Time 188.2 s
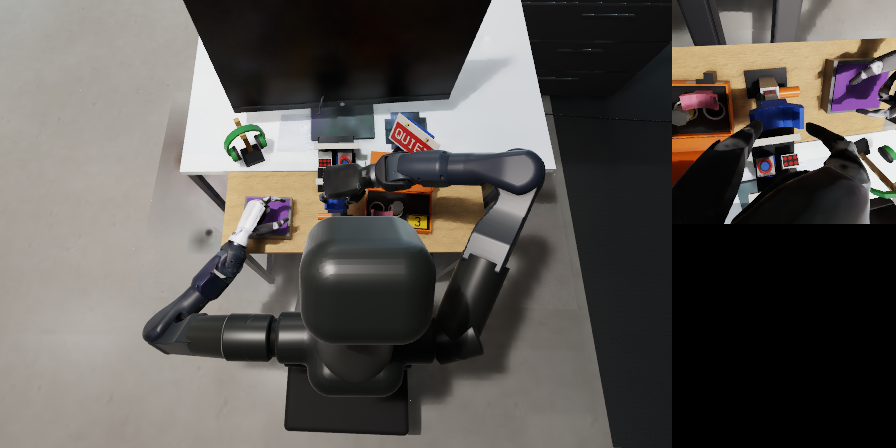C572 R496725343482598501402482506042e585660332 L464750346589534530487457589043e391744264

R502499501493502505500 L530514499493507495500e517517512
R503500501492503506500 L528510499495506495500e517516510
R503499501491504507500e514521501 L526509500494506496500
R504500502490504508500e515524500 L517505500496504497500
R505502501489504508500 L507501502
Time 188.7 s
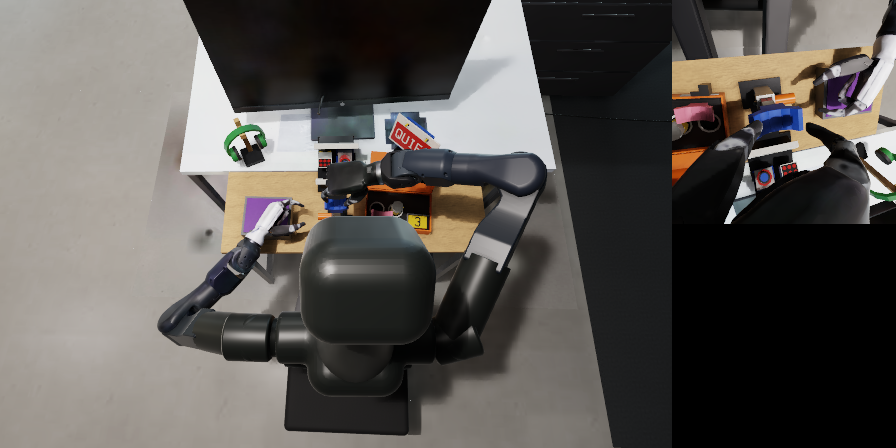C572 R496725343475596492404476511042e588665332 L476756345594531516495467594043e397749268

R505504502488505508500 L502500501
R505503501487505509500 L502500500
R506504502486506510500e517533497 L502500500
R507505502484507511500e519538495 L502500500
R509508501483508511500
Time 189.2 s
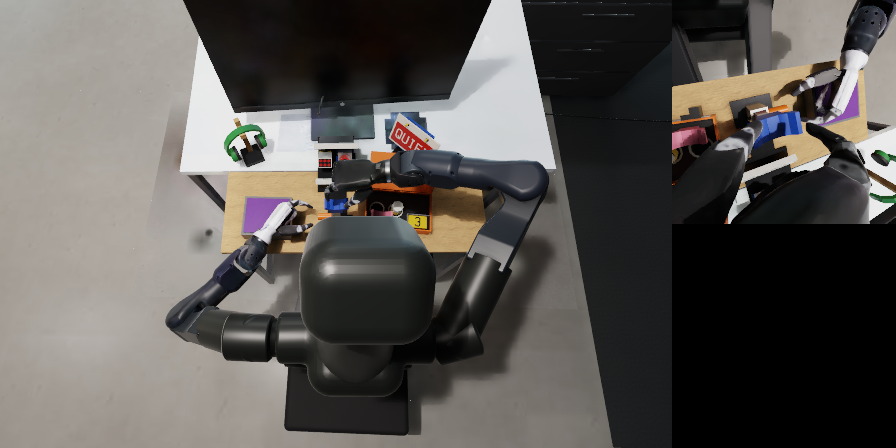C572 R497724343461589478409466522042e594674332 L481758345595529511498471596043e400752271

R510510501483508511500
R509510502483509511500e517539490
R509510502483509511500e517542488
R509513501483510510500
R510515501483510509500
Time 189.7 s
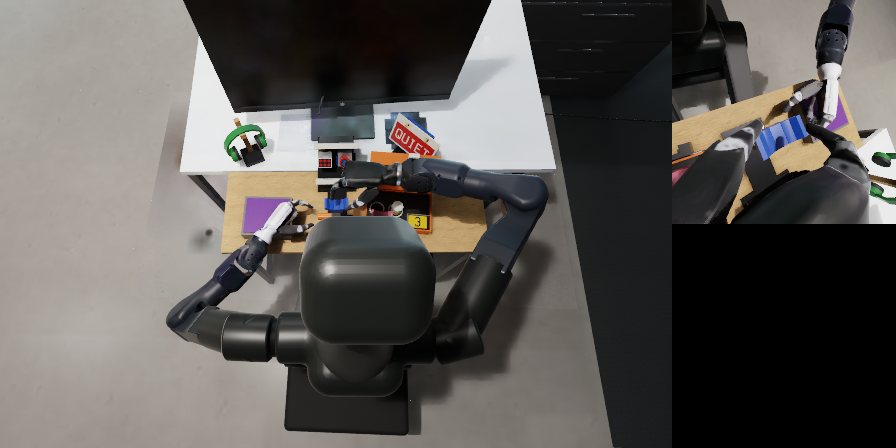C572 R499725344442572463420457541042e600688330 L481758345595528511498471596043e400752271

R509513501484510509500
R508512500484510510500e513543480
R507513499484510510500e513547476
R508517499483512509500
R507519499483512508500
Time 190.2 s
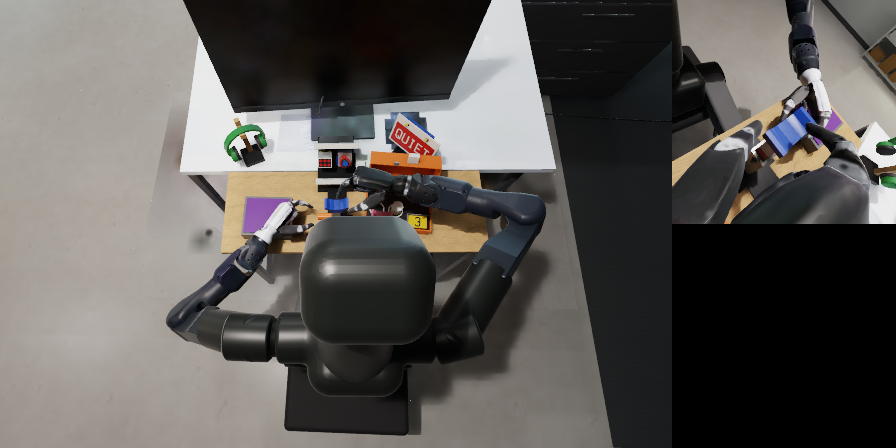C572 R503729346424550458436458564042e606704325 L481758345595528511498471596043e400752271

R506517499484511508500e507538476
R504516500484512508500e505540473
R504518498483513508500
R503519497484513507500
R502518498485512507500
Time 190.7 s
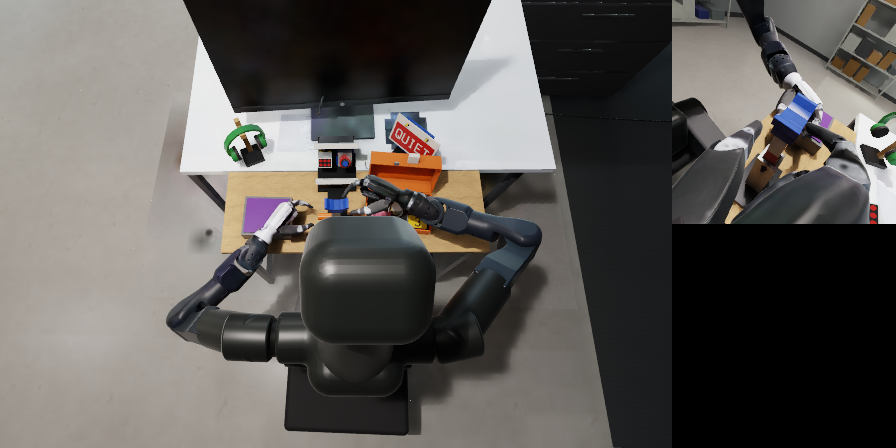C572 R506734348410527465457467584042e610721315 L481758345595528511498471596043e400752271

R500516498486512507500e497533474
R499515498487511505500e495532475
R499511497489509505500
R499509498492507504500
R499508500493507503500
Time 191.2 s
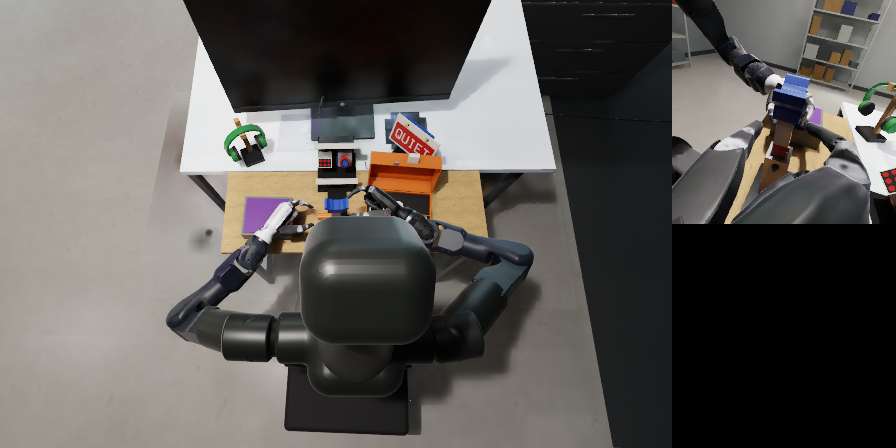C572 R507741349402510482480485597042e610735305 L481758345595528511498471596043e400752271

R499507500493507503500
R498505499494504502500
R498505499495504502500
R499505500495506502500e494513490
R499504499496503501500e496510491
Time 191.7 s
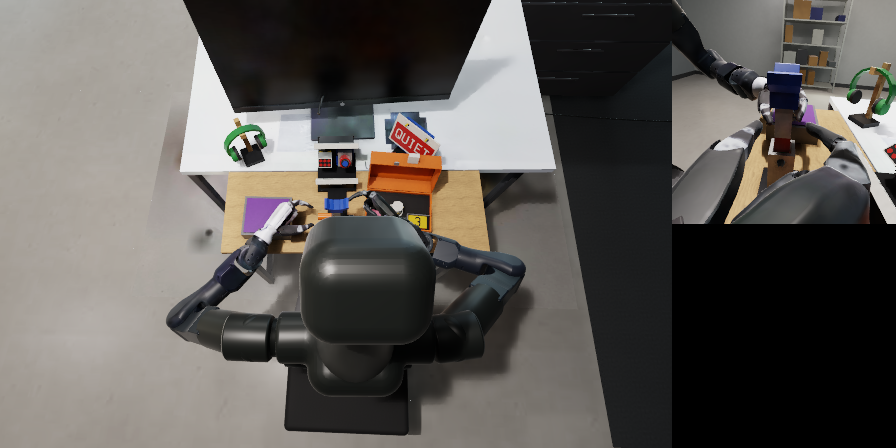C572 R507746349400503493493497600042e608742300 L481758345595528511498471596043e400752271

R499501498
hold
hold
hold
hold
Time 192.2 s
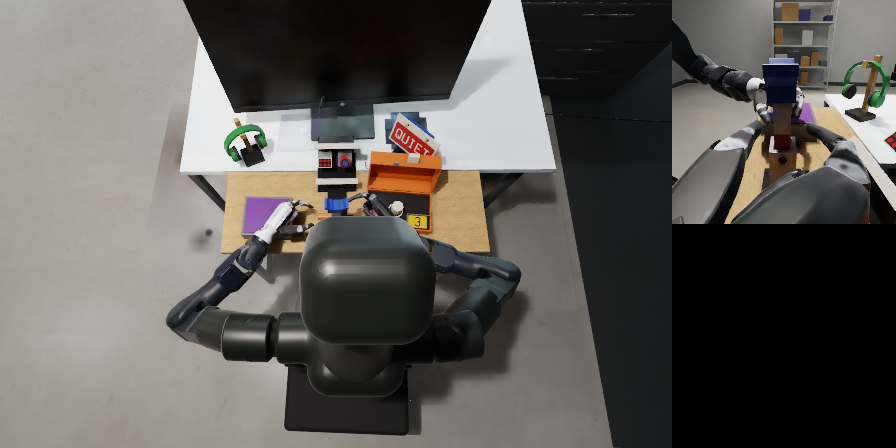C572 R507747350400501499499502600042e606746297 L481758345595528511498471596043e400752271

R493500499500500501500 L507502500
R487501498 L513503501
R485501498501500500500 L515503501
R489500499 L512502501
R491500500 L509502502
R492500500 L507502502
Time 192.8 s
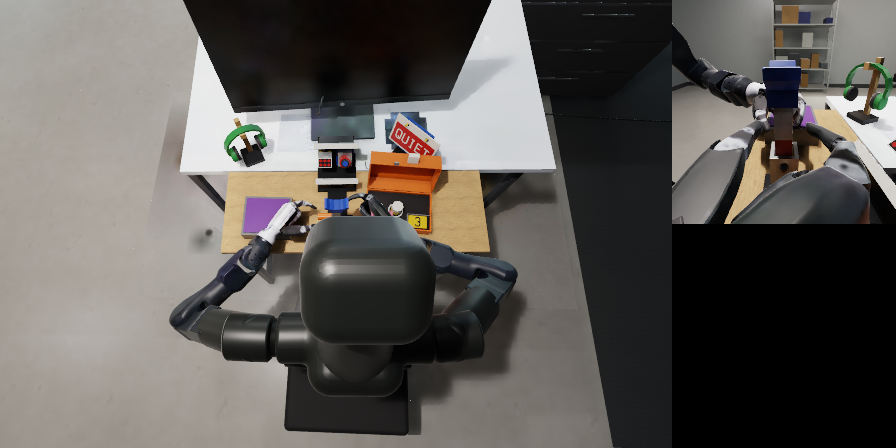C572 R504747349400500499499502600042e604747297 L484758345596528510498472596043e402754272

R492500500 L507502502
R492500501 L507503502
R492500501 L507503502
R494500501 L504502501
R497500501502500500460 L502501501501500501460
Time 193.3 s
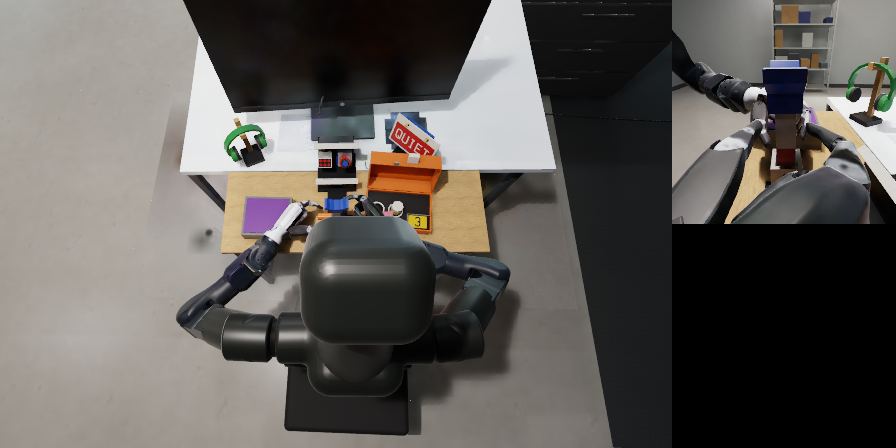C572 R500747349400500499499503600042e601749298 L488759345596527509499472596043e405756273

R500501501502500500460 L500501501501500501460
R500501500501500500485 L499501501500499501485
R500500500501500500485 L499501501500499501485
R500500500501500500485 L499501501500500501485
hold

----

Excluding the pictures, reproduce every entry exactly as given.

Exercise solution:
Time 188.2 s
C572 R496725343482598501402482506042e585660332 L464750346589534530487457589043e391744264

R502499501493502505500 L530514499493507495500e517517512
R503500501492503506500 L528510499495506495500e517516510
R503499501491504507500e514521501 L526509500494506496500
R504500502490504508500e515524500 L517505500496504497500
R505502501489504508500 L507501502
Time 188.7 s
C572 R496725343475596492404476511042e588665332 L476756345594531516495467594043e397749268

R505504502488505508500 L502500501
R505503501487505509500 L502500500
R506504502486506510500e517533497 L502500500
R507505502484507511500e519538495 L502500500
R509508501483508511500
Time 189.2 s
C572 R497724343461589478409466522042e594674332 L481758345595529511498471596043e400752271

R510510501483508511500
R509510502483509511500e517539490
R509510502483509511500e517542488
R509513501483510510500
R510515501483510509500
Time 189.7 s
C572 R499725344442572463420457541042e600688330 L481758345595528511498471596043e400752271

R509513501484510509500
R508512500484510510500e513543480
R507513499484510510500e513547476
R508517499483512509500
R507519499483512508500
Time 190.2 s
C572 R503729346424550458436458564042e606704325 L481758345595528511498471596043e400752271

R506517499484511508500e507538476
R504516500484512508500e505540473
R504518498483513508500
R503519497484513507500
R502518498485512507500
Time 190.7 s
C572 R506734348410527465457467584042e610721315 L481758345595528511498471596043e400752271

R500516498486512507500e497533474
R499515498487511505500e495532475
R499511497489509505500
R499509498492507504500
R499508500493507503500
Time 191.2 s
C572 R507741349402510482480485597042e610735305 L481758345595528511498471596043e400752271

R499507500493507503500
R498505499494504502500
R498505499495504502500
R499505500495506502500e494513490
R499504499496503501500e496510491
Time 191.7 s
C572 R507746349400503493493497600042e608742300 L481758345595528511498471596043e400752271

R499501498
hold
hold
hold
hold
Time 192.2 s
C572 R507747350400501499499502600042e606746297 L481758345595528511498471596043e400752271

R493500499500500501500 L507502500
R487501498 L513503501
R485501498501500500500 L515503501
R489500499 L512502501
R491500500 L509502502
R492500500 L507502502
Time 192.8 s
C572 R504747349400500499499502600042e604747297 L484758345596528510498472596043e402754272

R492500500 L507502502
R492500501 L507503502
R492500501 L507503502
R494500501 L504502501
R497500501502500500460 L502501501501500501460
Time 193.3 s
C572 R500747349400500499499503600042e601749298 L488759345596527509499472596043e405756273

R500501501502500500460 L500501501501500501460
R500501500501500500485 L499501501500499501485
R500500500501500500485 L499501501500499501485
R500500500501500500485 L499501501500500501485
hold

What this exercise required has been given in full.